Synofzik et al. (2014) reported 4 Brazilian sibs, born of consanguineous parents, with Boucher-Neuhauser syndrome. All presented with visual impairment due to chorioretinal dystrophy within the first 3 years of life. Gait ataxia without spasticity developed around age 6 to 7 years. All patients also had hypogonadotropic hypogonadism, including primary amenorrhea in females. Other features included distal muscle wasting, hyporeflexia, and mild cognitive impairment. Brain MRI showed an atrophic pons and cerebellum, as well as a small pituitary. The patients were between 48 and 56 years of age at the time of the report. Five patients from 3 additional families with BNHS were also identified, and all of these patients were adults at the time of the report. The phenotype was somewhat variable: in an Italian family, 1 sister presented at age 12 with visual impairment due to chorioretinal dystrophy, whereas the other sister presented at age 6 with gait ataxia but never developed chorioretinal dystrophy. Both had mild cognitive impairment, hypogonadotropic hypogonadism, and signs of spasticity. In a Brazilian family, 2 brothers presented at age 6 with gait ataxia, and were later found to have chorioretinal dystrophy and hypogonadotropic hypogonadism. Both had normal cognition. A Venezuelan patient was noted to have delayed puberty and visual impairment at age 14; gait ataxia developed around age 20. He did not have cognitive impairment or spasticity. A French man from a fourth family presented with delayed puberty at age 14 and developed gait ataxia in his thirties. He did not have chorioretinal atrophy and had been clinically diagnosed with Gordon Holmes syndrome (212840).

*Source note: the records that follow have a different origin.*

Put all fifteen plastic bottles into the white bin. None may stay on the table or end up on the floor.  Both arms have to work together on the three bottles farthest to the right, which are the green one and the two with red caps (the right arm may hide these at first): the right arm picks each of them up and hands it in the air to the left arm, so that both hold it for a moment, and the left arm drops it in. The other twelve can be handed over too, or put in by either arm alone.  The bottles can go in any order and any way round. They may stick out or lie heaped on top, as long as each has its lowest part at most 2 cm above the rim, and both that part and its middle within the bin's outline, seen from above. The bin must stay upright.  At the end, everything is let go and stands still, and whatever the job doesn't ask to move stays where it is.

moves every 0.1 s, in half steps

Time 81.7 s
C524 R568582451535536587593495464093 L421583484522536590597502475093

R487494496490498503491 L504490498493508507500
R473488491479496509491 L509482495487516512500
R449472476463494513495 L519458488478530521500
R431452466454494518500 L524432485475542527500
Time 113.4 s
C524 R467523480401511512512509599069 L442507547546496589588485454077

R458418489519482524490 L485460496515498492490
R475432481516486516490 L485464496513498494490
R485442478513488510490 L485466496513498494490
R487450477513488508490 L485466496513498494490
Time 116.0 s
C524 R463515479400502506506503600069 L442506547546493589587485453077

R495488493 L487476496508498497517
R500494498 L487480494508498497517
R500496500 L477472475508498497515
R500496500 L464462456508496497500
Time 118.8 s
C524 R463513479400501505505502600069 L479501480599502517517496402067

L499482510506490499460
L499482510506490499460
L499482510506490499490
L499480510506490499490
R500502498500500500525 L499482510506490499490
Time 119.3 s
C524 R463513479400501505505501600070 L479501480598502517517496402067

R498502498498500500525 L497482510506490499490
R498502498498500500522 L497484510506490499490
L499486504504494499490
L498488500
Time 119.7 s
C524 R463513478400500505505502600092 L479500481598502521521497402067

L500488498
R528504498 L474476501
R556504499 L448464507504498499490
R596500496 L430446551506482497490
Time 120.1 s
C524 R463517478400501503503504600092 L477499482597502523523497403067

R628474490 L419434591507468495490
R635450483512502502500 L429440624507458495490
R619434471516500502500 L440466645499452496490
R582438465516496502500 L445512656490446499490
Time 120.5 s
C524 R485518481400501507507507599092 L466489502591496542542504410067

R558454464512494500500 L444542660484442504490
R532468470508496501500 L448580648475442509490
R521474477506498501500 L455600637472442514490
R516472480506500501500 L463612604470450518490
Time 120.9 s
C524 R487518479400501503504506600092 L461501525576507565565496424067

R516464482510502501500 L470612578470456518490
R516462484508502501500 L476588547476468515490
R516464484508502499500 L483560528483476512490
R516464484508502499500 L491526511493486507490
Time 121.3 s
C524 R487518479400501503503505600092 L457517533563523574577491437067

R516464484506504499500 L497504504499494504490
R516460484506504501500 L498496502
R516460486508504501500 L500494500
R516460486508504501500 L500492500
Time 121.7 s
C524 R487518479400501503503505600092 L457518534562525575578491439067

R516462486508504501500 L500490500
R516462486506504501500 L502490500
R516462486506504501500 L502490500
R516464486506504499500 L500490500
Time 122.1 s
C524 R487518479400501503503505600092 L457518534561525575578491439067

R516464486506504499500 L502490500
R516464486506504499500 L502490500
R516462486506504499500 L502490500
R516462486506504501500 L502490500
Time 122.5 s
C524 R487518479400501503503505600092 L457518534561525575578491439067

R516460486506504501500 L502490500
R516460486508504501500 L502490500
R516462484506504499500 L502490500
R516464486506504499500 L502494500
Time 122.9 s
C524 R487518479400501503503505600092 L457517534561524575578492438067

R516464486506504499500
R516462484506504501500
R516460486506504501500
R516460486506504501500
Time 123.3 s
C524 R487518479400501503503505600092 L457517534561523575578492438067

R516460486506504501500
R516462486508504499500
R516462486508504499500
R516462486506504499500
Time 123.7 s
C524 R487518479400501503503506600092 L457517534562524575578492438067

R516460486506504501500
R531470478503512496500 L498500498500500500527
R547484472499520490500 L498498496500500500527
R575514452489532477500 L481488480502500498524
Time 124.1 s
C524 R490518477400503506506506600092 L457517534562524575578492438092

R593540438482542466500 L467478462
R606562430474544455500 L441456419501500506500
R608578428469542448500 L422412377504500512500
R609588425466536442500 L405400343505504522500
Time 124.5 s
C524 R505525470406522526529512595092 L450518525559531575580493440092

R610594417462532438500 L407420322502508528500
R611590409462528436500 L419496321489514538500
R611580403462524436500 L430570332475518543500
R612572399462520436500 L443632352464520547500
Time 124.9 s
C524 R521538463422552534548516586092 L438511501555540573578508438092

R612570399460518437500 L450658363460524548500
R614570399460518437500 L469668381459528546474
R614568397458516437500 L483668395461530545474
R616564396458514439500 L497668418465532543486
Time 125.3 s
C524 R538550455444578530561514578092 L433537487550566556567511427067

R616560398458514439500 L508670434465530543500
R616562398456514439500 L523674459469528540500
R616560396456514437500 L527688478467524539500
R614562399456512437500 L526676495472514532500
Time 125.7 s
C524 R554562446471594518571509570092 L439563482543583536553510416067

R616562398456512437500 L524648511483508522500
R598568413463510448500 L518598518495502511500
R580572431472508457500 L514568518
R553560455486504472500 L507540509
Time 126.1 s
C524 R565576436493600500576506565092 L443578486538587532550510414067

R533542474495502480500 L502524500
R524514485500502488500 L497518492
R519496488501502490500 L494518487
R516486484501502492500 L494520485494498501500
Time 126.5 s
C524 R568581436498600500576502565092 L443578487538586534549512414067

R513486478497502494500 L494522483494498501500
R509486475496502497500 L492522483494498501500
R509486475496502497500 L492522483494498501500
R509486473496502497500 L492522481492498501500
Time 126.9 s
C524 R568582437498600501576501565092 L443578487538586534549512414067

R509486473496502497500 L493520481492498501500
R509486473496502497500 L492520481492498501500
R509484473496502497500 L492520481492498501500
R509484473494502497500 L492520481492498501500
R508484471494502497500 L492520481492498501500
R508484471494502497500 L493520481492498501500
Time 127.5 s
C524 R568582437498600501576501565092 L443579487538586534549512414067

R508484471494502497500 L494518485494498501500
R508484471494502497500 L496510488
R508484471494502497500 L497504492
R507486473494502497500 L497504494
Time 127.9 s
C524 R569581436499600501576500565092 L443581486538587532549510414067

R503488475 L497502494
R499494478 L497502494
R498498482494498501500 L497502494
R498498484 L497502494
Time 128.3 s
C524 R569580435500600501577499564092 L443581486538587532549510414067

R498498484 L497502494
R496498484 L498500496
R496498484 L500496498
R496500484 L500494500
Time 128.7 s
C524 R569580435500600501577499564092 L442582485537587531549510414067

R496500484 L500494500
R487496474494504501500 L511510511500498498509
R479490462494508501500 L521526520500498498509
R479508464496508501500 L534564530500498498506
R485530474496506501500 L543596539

Topaloglu et al. (2014) reported 6 patients from 3 unrelated families with pubertal failure and ataxia who carried biallelic mutations in the PNPLA6 gene. One of the families, of Dutch descent, had previously been reported by Rump et al. (1997). The other 2 families were Turkish. All patients had primary pubertal failure with variable onset of unsteady gait and dysarthria; all had a normal sense of smell. The Turkish patients had no ophthalmologic features, suggesting that such features are not always observed in patients with PNPLA6 mutations.

Inheritance

Baroncini et al. (1991) suggested autosomal recessive inheritance for this disorder because cases had been reported in sibs in a single generation with unaffected parents and consanguinity was identified in 1 instance; males and females were equally affected.

Molecular Genetics

In 9 patients from 4 unrelated families with Boucher-Neuhauser syndrome, Synofzik et al. (2014) identified homozygous or compound heterozygous mutations in the PNPLA6 gene (see, e.g., 603197.0004-603197.0008). All mutations occurred at highly conserved residues and were predicted to disrupt protein function, but in vitro functional studies of the variants were not performed. The mutations in the first 2 families were found by whole-exome sequencing, whereas mutations in the second 2 families were found by direct sequencing of the PNPLA6 gene in 4 additional families with the disorder. A patient from a fifth family who did not have chorioretinopathy also carried biallelic PNPLA6 mutations.

In 6 patients from 3 unrelated families with BNHS, Topaloglu et al. (2014) identified homozygous or compound heterozygous mutations in the PNPLA6 gene (see, e.g., 603197.0011-603197.0012). One of the families had previously been reported by Rump et al. (1997). The mutation in the first family was found by homozygosity mapping and whole-exome sequencing; subsequent mutations were found by direct sequencing of the PNPLA6 gene in 5 additional families. The mutations failed to rescue the neurodegenerative 'Sws' vacuolization phenotype in Drosophila with loss of Pnpla6. Inhibition of NTE activity in a mouse gonadotrope cell line inhibited GNRH (152760)-stimulated luteinizing hormone (LH) exocytosis, without affecting GNRH receptor (GNRHR; 138850) signaling or LH-beta (LHB; 152780) synthesis. The findings were consistent with the mutations resulting in a loss of function. Some patients did not have chorioretinopathy, a finding more consistent with a clinical diagnosis of Gordon Holmes syndrome; Topaloglu et al. (2014) noted that GDHS and BNHS are phenotypically related.